The fixed ( default pod policy will not pull image each time) test is running on 4.9.4 build 7 : https://ocs4-jenkins-csb-odf-qe.apps.ocp-c1.prod.psi.redhat.com/job/qe-deploy-ocs-cluster/10676/ on 4.10.0 build 184: https://ocs4-jenkins-csb-odf-qe.apps.ocp-c1.prod.psi.redhat.com/job/qe-deploy-ocs-cluster/10677/ when the tests finish I'll update on the results comparison.

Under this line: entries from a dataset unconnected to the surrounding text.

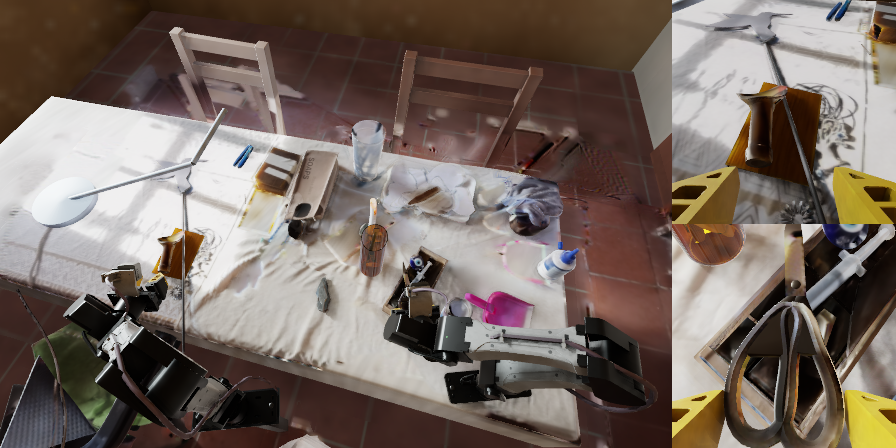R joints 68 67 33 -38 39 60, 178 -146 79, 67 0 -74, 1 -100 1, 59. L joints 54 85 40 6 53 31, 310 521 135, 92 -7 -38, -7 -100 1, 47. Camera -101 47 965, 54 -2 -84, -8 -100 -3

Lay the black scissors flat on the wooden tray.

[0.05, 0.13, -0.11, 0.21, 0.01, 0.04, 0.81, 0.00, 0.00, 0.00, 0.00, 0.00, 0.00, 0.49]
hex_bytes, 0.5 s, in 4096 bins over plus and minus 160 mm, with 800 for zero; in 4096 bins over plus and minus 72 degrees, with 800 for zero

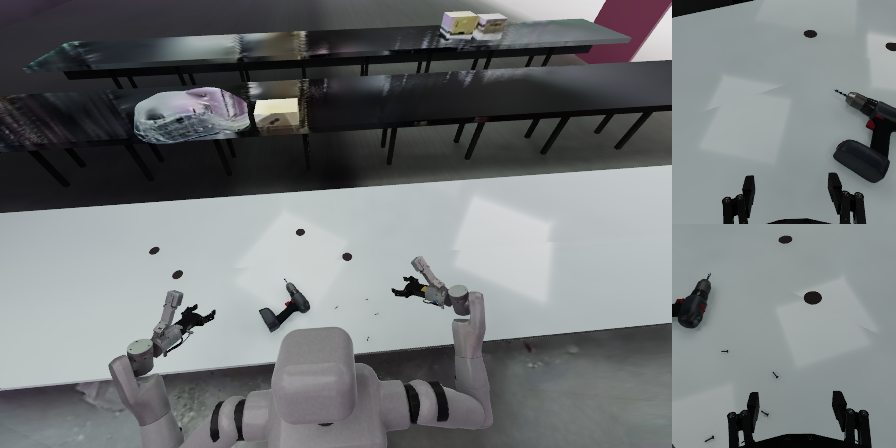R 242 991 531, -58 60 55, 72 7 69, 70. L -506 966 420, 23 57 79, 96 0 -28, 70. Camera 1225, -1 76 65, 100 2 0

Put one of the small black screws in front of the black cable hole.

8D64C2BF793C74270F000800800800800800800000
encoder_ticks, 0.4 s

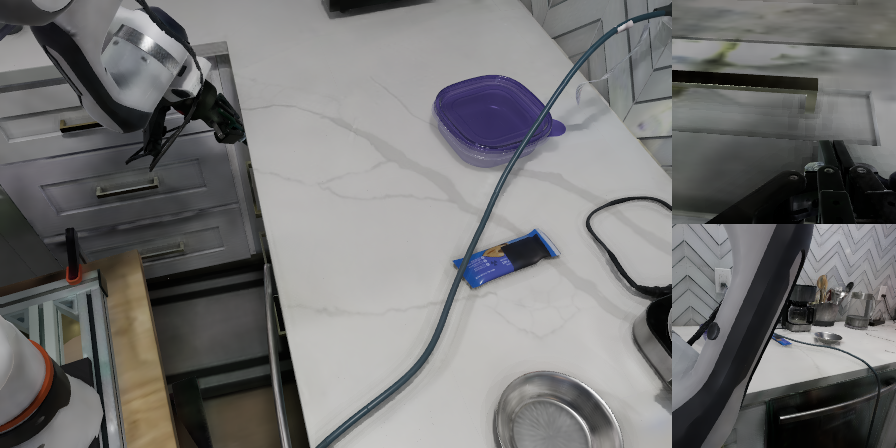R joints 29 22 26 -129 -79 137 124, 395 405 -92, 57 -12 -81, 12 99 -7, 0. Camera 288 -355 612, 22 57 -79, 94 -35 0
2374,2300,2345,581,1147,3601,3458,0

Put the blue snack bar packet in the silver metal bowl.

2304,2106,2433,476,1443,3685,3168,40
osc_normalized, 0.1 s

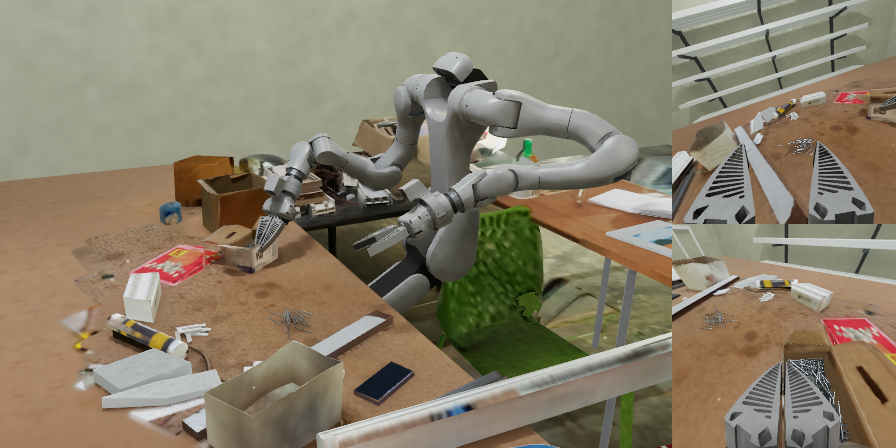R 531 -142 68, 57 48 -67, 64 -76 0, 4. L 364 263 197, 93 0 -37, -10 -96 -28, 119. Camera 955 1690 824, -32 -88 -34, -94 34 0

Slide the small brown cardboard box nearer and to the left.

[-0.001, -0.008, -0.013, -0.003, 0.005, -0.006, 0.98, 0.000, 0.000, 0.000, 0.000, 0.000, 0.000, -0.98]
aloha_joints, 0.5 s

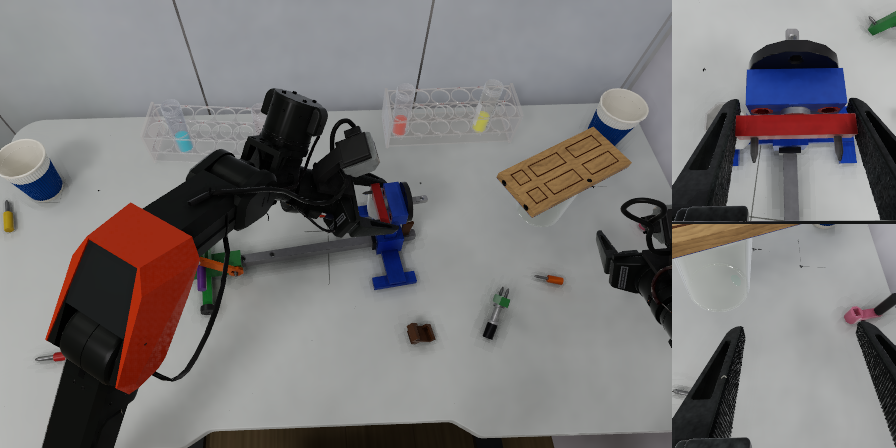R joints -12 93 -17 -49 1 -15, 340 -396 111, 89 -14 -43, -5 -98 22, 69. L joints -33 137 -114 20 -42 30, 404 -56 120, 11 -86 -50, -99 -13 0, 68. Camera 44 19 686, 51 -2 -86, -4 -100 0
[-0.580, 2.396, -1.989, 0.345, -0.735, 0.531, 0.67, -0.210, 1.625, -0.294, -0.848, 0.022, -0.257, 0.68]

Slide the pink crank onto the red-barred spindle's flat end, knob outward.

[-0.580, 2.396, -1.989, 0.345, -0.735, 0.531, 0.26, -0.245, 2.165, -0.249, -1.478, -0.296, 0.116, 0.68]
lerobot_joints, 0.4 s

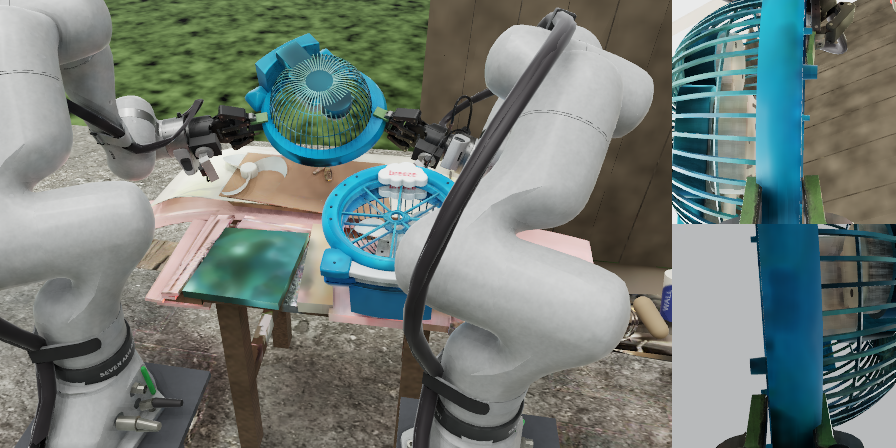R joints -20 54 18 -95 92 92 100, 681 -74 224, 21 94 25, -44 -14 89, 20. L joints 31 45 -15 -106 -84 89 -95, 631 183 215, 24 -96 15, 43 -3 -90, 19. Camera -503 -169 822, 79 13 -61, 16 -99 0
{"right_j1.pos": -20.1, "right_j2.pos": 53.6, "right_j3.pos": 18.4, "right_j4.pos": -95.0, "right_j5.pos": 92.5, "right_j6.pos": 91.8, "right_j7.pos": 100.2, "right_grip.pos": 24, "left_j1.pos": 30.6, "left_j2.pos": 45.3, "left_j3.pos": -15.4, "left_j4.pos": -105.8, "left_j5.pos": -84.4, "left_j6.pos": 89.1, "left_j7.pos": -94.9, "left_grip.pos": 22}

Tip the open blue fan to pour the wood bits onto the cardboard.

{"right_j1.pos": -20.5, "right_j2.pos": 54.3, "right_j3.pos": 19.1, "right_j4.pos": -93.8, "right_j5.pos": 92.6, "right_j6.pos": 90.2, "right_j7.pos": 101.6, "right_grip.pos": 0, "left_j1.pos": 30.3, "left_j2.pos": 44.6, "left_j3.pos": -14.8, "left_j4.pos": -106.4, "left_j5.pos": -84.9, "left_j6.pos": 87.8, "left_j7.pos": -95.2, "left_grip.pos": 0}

The results of the fixed pod reattachtime tests are available at the Performance Dashboard at this link: http://ocsperf.ceph.redhat.com:8080/index.php?version1=17&build1=51&platform1=1&az_topology1=1&test_name%5B%5D=6&version2=14&build2=53&platform2=1&az_topology2=1&version3=&build3=&version4=&build4=&submit=Choose+options 4.9 Jenkins Job: https://ocs4-jenkins-csb-odf-qe.apps.ocp-c1.prod.psi.redhat.com/job/qe-deploy-ocs-cluster/10676/parameters/ 4.9 must gather: http://magna002.ceph.redhat.com/ocsci-jenkins/openshift-clusters/lr5-ypersky-9aws/lr5-ypersky-9aws_20220309T120256/logs/testcases_1646865587/ 4.10 Jenkins Job: https://ocs4-jenkins-csb-odf-qe.apps.ocp-c1.prod.psi.redhat.com/job/qe-deploy-ocs-cluster/10677/ 4.10 must gather: http://magna002.ceph.redhat.com/ocsci-jenkins/openshift-clusters/lr5-ypersky-10aws/lr5-ypersky-10aws_20220309T120401/logs/testcases_1646865624/ The measurements are the following : 4.9.4. build 7 CephFS Pod Reattach time for pod with ~850K : 308.219 sec 4.10.0 build 184 CephFS Pod Reattach time for pod with ~850K : 315.914 sec Both measures are higher than the measures taken during the previous run, but they do NOT show a degradation. Therefore I think we should close this BZ. PLease note that in general the pod reattach time measurements on 4.10 are high ( 315 seconds) if we compare it to the gp2 performance. But that's a different issue, not related to degradation in ODF and a separate BZ will be filed on that ( providing all the details).